1) A security that represents a debt to be paid is known as a(n) rating. bank. index. bond. stock. 2) One example of a financial intermediary is a...

1) A security that represents a debt to be paid is known as a(n)

  • rating.
  • bank.
  • index.
  • bond.
  • stock.

2) One example of a financial intermediary is a

  • security.
  • stock.
  • bank.
  • financial market.
  • bond.

3) What is the effect of an increase in the productivity of capital?

  • It reduces investor confidence.
  • It increases the supply of loanable funds.
  • It increases the demand for loanable funds.
  • It decreases the supply of loanable funds.
  • It decreases the demand for loanable funds.

4) In the last decade, the U.S. savings rate has

  • rebounded somewhat.
  • dropped to new lows.
  • climbed to historic highs.
  • leveled off around the historical average.
  • begun to come down from unusually high levels.

5) Which of the following reflects an accurate economic chain of events?

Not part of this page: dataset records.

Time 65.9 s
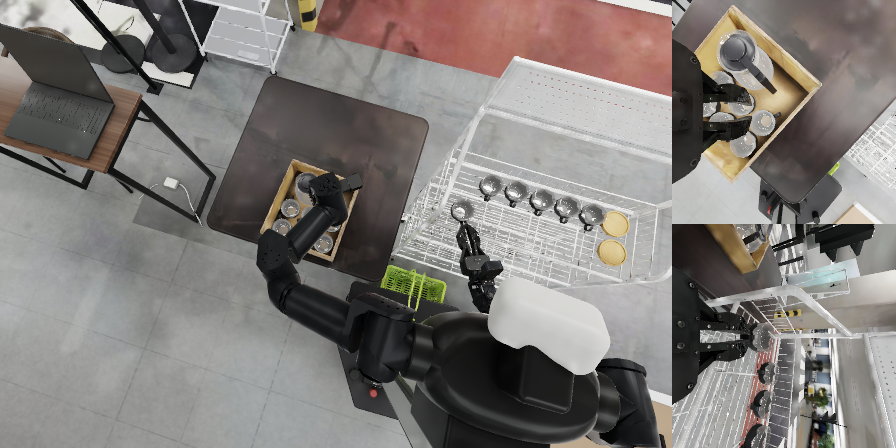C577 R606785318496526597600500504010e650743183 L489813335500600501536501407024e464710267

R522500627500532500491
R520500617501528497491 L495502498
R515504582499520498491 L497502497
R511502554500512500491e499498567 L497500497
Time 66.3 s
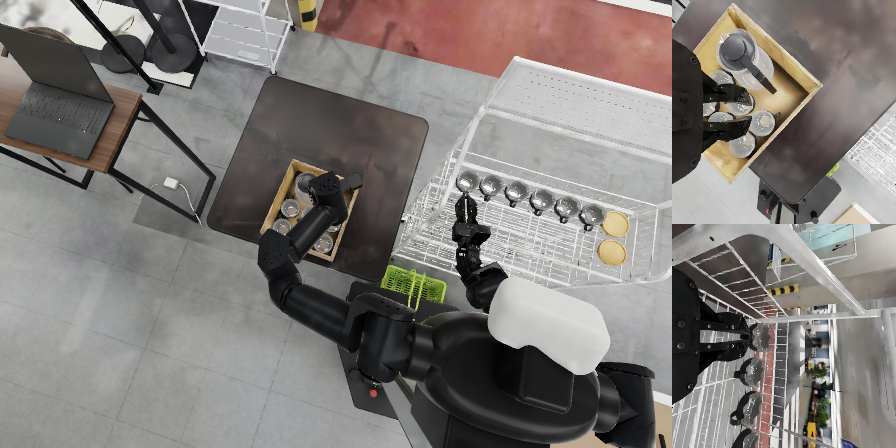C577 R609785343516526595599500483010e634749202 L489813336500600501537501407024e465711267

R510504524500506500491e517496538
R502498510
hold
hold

  • Higher interest rates increase savings, which causes consumption smoothing.
  • Investment finances savings, which causes the economy to shrink.
  • Savings finances future consumption, which allows future production to increase from a larger capital stock.
  • Investment finances future consumption, which allows incomes—and thus savings—to grow.
  • Savings finances investment, which allows the economy to grow from a larger capital stock.

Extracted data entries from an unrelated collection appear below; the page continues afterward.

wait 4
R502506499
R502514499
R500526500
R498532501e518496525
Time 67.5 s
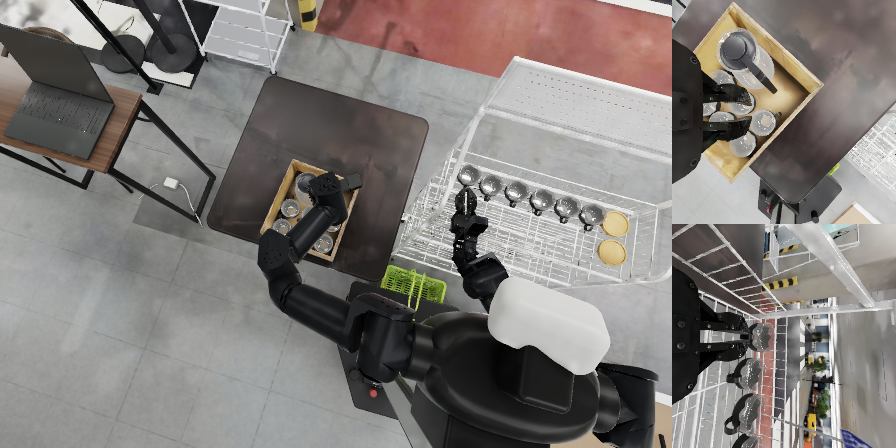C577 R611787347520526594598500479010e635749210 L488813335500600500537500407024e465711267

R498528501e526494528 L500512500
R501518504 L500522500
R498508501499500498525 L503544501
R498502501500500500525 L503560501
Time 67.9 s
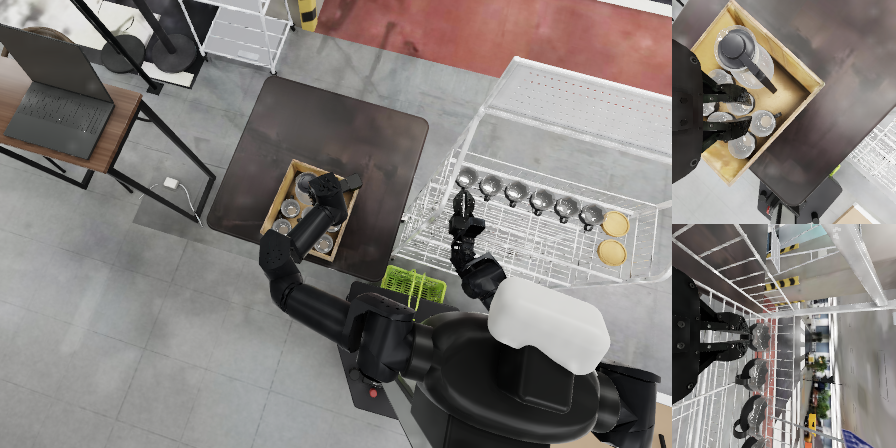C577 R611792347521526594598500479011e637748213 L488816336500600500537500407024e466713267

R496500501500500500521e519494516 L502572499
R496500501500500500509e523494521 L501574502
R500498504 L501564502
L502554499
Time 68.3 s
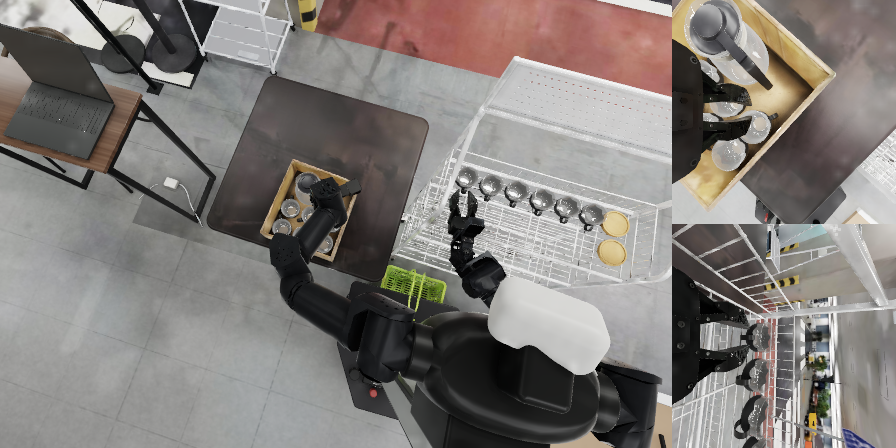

6) The demand for loanable funds decreases while the supply simultaneously increases. This would cause the equilibrium

  • quantity of loanable funds to decrease and the equilibrium interest rate to increase.
  • interest rate to decrease, but the new equilibrium quantity would be uncertain.
  • quantity of loanable funds to increase and the equilibrium interest rate to decrease.
  • quantity of loanable funds to increase, but the effect on the equilibrium interest rate would be uncertain.
  • interest rate to increase, but the new equilibrium quantity would be uncertain.

7) Which combination of events could have caused the equilibrium interest rate to fall and the equilibrium quantity of loanable funds (both borrowed and lent) to fall?

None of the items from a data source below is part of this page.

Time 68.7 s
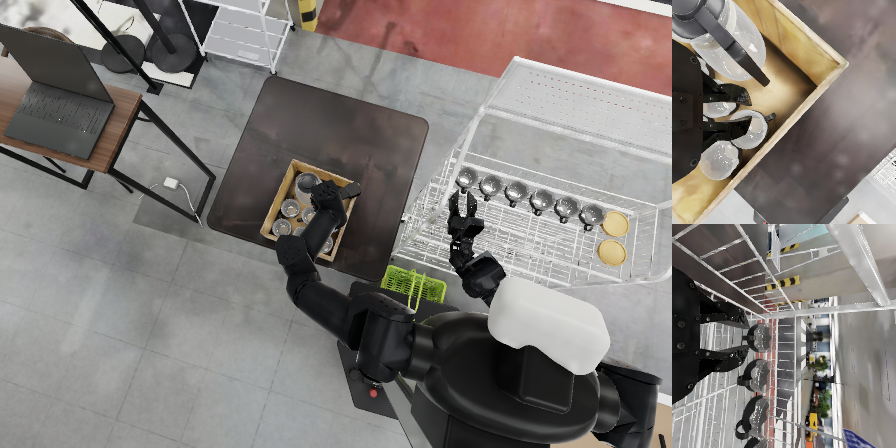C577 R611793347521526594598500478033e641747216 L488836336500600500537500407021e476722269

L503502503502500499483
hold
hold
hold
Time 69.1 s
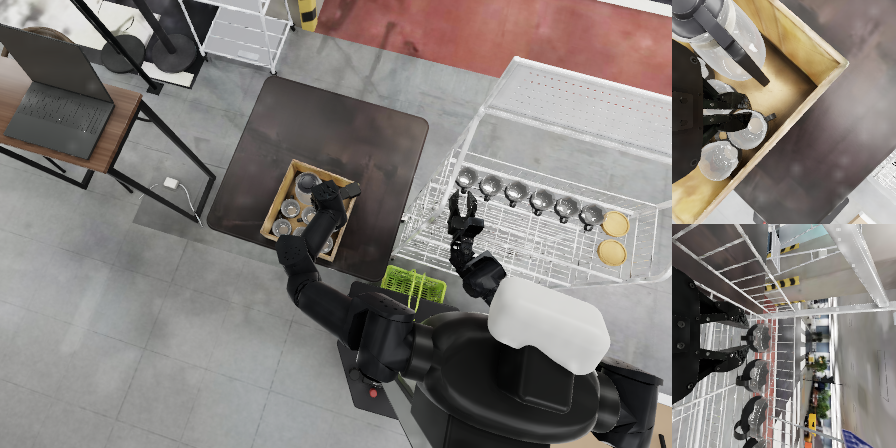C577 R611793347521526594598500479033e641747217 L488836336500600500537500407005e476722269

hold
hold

  • A baby boom begins, and investor confidence rises.
  • People have lower time preferences, and capital is more productive.
  • A baby boom begins, and people have higher time preferences.
  • People have lower time preferences, and governments run larger deficits.
  • Firms are more pessimistic, and governments run fewer deficits.

8) The nominal interest rate is

  • the interest rate that is corrected for inflation.
  • the interest rate that is not corrected for inflation.
  • the rate charged on loans for automobiles and other personal loans but not the rate charged on home loans.
  • equal to the real interest rate minus the inflation rate.
  • the rate of interest charged to most large commercial borrowers.

9) The interest rate represents

  • the opportunity cost of consumption.
  • the opportunity cost of saving.
  • only the opportunity cost of taking a different job.
  • the price of savings but not investment.
  • the opportunity cost of saving plus the opportunity cost of inflation.